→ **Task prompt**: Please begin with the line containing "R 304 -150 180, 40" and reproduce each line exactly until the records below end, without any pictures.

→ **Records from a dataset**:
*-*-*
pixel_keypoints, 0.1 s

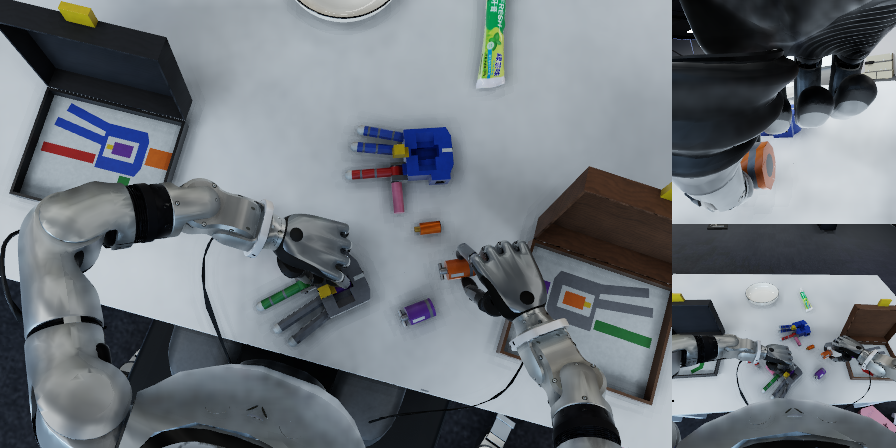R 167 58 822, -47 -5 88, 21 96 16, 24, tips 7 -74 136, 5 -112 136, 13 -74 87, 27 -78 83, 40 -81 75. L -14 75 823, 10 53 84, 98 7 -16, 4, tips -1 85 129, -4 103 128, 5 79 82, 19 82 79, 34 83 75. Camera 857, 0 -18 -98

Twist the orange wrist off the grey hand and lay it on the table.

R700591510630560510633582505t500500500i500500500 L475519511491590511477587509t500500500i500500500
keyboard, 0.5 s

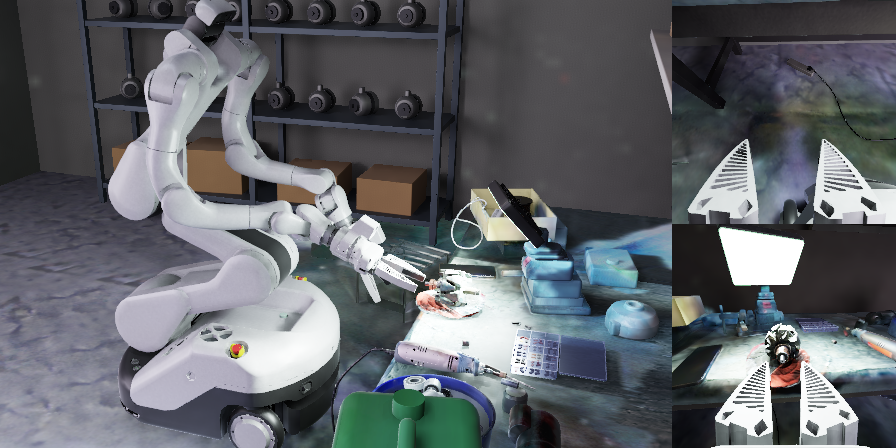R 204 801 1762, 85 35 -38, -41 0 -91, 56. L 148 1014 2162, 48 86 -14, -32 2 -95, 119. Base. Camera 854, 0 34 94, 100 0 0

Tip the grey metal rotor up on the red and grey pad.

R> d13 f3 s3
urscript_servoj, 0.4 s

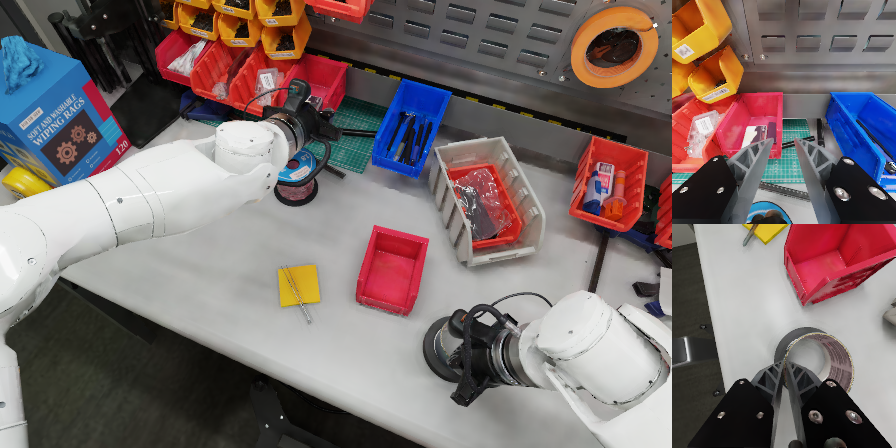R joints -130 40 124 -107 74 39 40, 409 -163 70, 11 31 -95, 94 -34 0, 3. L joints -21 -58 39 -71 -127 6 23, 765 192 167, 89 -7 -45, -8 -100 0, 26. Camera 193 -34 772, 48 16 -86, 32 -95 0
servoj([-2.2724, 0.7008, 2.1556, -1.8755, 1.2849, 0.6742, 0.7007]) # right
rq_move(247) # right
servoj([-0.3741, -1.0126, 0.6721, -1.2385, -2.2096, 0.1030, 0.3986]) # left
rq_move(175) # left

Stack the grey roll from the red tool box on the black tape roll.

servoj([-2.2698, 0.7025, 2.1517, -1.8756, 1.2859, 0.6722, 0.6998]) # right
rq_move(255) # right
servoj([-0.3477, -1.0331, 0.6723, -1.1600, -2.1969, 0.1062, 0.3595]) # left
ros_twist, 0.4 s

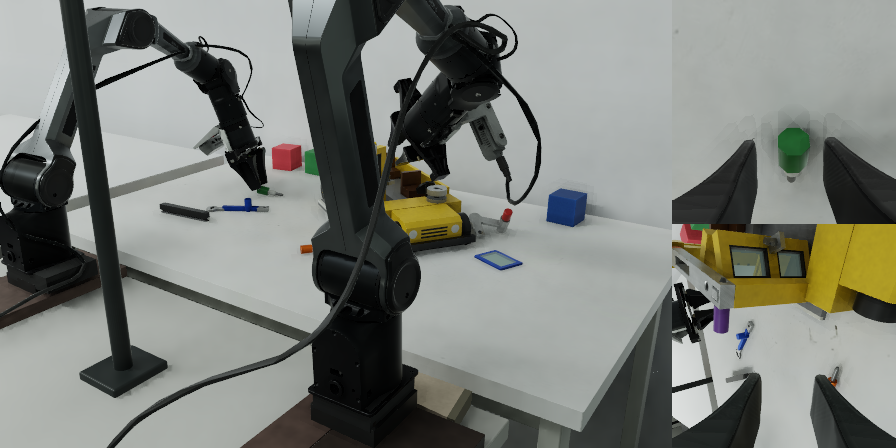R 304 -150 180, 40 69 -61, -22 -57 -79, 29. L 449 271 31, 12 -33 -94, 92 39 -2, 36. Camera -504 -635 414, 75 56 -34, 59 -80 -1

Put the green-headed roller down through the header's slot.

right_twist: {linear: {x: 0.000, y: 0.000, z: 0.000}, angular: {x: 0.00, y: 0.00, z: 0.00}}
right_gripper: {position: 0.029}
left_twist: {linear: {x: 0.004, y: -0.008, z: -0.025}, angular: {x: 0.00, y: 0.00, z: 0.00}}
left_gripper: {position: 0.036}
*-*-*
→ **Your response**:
R 304 -150 180, 40 69 -61, -22 -57 -79, 29. L 449 271 31, 12 -33 -94, 92 39 -2, 36. Camera -504 -635 414, 75 56 -34, 59 -80 -1

Put the green-headed roller down through the header's slot.

right_twist: {linear: {x: 0.000, y: 0.000, z: 0.000}, angular: {x: 0.00, y: 0.00, z: 0.00}}
right_gripper: {position: 0.029}
left_twist: {linear: {x: 0.004, y: -0.008, z: -0.025}, angular: {x: 0.00, y: 0.00, z: 0.00}}
left_gripper: {position: 0.036}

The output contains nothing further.